Супруги Тенардье из любопытства и приличия оставались в зале. «Он всю ночь, что ли, собирается этак провести?» – ворчала Тенардье. Когда пробило два, она сдалась, заявив мужу: «Я иду спать. Делай с ним что хочешь». Супруг уселся около стола в углу, зажёг свечу и принялся читать «Французский вестник».
Так прошёл добрый час. Достойный трактирщик прочёл по крайней мере раза три «Французский вестник» от даты газеты до имени издателя включительно. Проезжий не трогался с места.
Тенардье шевельнулся, кашлянул, сплюнул, высморкался, скрипнул стулом. Человек оставался неподвижен. «Уж не заснул ли он?» – подумал Тенардье. Человек не спал, но ничто не могло пробудить его от дум.
Наконец Тенардье, сняв свой колпак, осторожно подошёл к нему и отважился спросить:
– Не угодно ли вам, сударь, идти почивать?
Сказать «идти спать» казалось ему слишком грубым и фамильярным. В слове «почивать» ощущалась какая-то пышность и одновременно почтительность. Подобные слова обладают таинственным и замечательным свойством раздувать на следующий день сумму счёта. Комната, где «спят», стоит двадцать су; комната, где «почивают», стоит двадцать франков.
– Да, – сказал незнакомец, – вы правы. Где ваша конюшня?
– Сударь, – усмехаясь, произнес Тенардье, – я провожу вас, сударь.
Он взял подсвечник, незнакомец взял свой свёрток и палку, и Тенардье повёл его в комнату первого этажа, убранную с необыкновенной роскошью: там была мебель красного дерева, кровать в форме лодки и занавески из красного коленкора.
– Это что такое? – спросил путник.
– Это наша собственная спальня, – ответил трактирщик. – Мы с супругой теперь спим в другой комнате. Сюда входят не чаще двух-трех раз в год.
– Мне больше по душе конюшня, – резко сказал незнакомец.
Тенардье сделал вид, что не расслышал этого неучтивого замечания.

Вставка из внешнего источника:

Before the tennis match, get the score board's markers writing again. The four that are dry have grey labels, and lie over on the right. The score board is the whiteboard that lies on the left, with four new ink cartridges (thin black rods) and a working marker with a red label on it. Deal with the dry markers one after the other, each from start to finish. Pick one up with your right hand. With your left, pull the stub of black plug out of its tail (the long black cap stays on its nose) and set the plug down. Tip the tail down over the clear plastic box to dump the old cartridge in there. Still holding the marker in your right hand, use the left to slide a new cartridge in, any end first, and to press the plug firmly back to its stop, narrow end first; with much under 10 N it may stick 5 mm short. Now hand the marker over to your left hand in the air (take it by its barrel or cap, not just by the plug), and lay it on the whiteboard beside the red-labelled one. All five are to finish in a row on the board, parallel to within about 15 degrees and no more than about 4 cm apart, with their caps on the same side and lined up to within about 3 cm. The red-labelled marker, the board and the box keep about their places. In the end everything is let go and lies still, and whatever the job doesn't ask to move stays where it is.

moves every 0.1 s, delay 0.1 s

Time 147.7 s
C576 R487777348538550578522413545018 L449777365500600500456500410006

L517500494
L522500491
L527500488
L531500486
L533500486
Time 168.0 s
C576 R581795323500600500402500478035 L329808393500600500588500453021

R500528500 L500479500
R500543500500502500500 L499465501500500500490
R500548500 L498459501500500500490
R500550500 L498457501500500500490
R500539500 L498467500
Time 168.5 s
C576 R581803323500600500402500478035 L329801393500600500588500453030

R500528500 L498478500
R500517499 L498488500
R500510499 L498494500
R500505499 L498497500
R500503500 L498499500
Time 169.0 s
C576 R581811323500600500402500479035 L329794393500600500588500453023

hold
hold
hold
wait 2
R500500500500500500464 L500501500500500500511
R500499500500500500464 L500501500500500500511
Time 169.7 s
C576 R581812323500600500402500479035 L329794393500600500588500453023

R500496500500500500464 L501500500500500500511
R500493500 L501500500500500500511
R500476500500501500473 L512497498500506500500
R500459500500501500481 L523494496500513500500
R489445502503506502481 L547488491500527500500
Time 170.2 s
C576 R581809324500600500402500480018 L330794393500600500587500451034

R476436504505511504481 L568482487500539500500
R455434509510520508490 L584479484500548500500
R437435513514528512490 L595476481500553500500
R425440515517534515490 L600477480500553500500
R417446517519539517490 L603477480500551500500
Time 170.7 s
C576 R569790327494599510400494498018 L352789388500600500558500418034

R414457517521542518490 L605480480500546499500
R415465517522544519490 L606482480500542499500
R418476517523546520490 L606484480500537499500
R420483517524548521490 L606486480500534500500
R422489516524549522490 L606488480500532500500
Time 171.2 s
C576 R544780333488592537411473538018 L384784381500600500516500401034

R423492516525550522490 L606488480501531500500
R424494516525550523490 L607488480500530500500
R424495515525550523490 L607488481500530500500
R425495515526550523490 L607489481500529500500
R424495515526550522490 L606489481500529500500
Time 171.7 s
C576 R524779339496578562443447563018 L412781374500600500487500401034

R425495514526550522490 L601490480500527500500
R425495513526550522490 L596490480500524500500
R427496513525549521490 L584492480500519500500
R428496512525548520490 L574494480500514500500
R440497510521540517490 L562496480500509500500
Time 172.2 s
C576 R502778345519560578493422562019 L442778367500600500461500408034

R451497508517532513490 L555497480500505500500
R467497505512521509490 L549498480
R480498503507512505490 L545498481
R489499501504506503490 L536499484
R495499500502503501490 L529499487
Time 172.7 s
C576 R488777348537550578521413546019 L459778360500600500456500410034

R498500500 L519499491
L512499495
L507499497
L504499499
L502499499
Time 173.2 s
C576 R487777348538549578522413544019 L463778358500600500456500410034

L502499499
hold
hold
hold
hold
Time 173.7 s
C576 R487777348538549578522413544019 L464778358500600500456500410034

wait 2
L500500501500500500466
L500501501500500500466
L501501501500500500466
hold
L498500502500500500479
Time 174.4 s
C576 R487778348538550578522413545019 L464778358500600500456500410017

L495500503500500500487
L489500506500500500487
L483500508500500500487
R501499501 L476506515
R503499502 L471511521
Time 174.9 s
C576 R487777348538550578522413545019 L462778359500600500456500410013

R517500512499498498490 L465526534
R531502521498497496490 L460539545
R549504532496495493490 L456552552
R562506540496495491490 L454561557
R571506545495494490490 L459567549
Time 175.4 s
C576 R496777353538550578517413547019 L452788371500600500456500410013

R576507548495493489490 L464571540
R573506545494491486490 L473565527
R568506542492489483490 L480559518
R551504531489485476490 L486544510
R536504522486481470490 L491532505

Он зажёг две неначатые восковые свечи, украшавшие камин, внутри которого пылал довольно сильный огонь.
На каминной доске под стеклянным колпаком лежал женский головной убор из серебряной проволоки и померанцевых цветов.
– А это что такое? – спросил проезжий.
– Сударь, – ответил Тенардье, – это подвенечный убор моей супруги.
Незнакомец окинул этот предмет взглядом, который словно говорил: «Значит, даже это чудовище когда-то было невинной девушкой!»
Но Тенардье лгал. Когда он снял в аренду этот жалкий домишко, чтобы открыть в нём кабак, то уже нашёл эту комнату подобным образом обставленною; он купил эту мебель и сторговал померанцевые цветы, рассчитывая, что все это окружит ореолом изящества его «супругу» и придаст его дому то, что у англичан называется «респектабельностью».
Когда путешественник обернулся, хозяин уже исчез. Тенардье скрылся незаметно, не осмелившись пожелать спокойной ночи, так как не желал выказывать оскорбительную сердечность человеку, которого предполагал на следующее утро ободрать как липку.
Трактирщик удалился в свою комнату. Жена уже лежала в постели, но не спала. Услыхав шаги мужа, она обернулась и сказала:
– Знаешь, завтра я выгоню Козетту вон.
– Прыткая какая! – холодно ответил Тенардье.
Больше они не обменялись ни словом, и несколько минут спустя их свеча потухла.
Путешественник же, лишь только хозяин ушел, положил в угол свой сверток и палку, опустился в кресло и несколько минут сидел задумавшись. Потом он снял ботинки, взял одну из свечей, задул другую, толкнул дверь и вышел, осматриваясь вокруг, словно что-то искал. Он двинулся по коридору, который вывел его на лестницу. Тут он услыхал чуть слышный звук, напоминавший дыхание ребёнка. Он пошёл на этот звук и очутился возле какого-то трехугольного углубления, устроенного под лестницей или, точнее, образованного самой же лестницей. Это углубление было не чем иным, как обратной стороной ступеней. Там, среди всевозможных старых корзин и битой посуды, в пыли и паутине, находилась постель, если только можно назвать постелью соломенный тюфяк, такой дырявый, что из него торчала солома, и одеяло, такое рваное, что сквозь него виден был тюфяк. Простыней не было. Все это валялось на каменном полу. На этой-то постели и спала Козетта.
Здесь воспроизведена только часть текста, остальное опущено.